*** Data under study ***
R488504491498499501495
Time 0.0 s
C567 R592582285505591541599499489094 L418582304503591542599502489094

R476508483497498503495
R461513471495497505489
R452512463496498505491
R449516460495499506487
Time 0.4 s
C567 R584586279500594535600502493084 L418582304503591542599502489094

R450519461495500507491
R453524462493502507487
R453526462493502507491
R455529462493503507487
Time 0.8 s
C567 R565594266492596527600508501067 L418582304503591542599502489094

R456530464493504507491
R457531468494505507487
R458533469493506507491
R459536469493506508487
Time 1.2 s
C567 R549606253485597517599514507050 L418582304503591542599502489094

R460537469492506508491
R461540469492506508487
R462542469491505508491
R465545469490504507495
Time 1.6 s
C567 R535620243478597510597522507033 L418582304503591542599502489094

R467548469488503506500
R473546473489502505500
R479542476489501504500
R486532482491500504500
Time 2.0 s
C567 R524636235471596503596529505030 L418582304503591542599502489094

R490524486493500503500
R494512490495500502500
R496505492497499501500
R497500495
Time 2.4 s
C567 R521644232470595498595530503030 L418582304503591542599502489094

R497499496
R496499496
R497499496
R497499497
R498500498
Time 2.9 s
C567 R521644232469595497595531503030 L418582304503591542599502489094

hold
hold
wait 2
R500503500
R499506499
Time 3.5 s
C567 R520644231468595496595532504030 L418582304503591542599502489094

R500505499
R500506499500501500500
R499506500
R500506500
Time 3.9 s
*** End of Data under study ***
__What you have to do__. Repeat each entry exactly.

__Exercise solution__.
R488504491498499501495
Time 0.0 s
C567 R592582285505591541599499489094 L418582304503591542599502489094

R476508483497498503495
R461513471495497505489
R452512463496498505491
R449516460495499506487
Time 0.4 s
C567 R584586279500594535600502493084 L418582304503591542599502489094

R450519461495500507491
R453524462493502507487
R453526462493502507491
R455529462493503507487
Time 0.8 s
C567 R565594266492596527600508501067 L418582304503591542599502489094

R456530464493504507491
R457531468494505507487
R458533469493506507491
R459536469493506508487
Time 1.2 s
C567 R549606253485597517599514507050 L418582304503591542599502489094

R460537469492506508491
R461540469492506508487
R462542469491505508491
R465545469490504507495
Time 1.6 s
C567 R535620243478597510597522507033 L418582304503591542599502489094

R467548469488503506500
R473546473489502505500
R479542476489501504500
R486532482491500504500
Time 2.0 s
C567 R524636235471596503596529505030 L418582304503591542599502489094

R490524486493500503500
R494512490495500502500
R496505492497499501500
R497500495
Time 2.4 s
C567 R521644232470595498595530503030 L418582304503591542599502489094

R497499496
R496499496
R497499496
R497499497
R498500498
Time 2.9 s
C567 R521644232469595497595531503030 L418582304503591542599502489094

hold
hold
wait 2
R500503500
R499506499
Time 3.5 s
C567 R520644231468595496595532504030 L418582304503591542599502489094

R500505499
R500506499500501500500
R499506500
R500506500
Time 3.9 s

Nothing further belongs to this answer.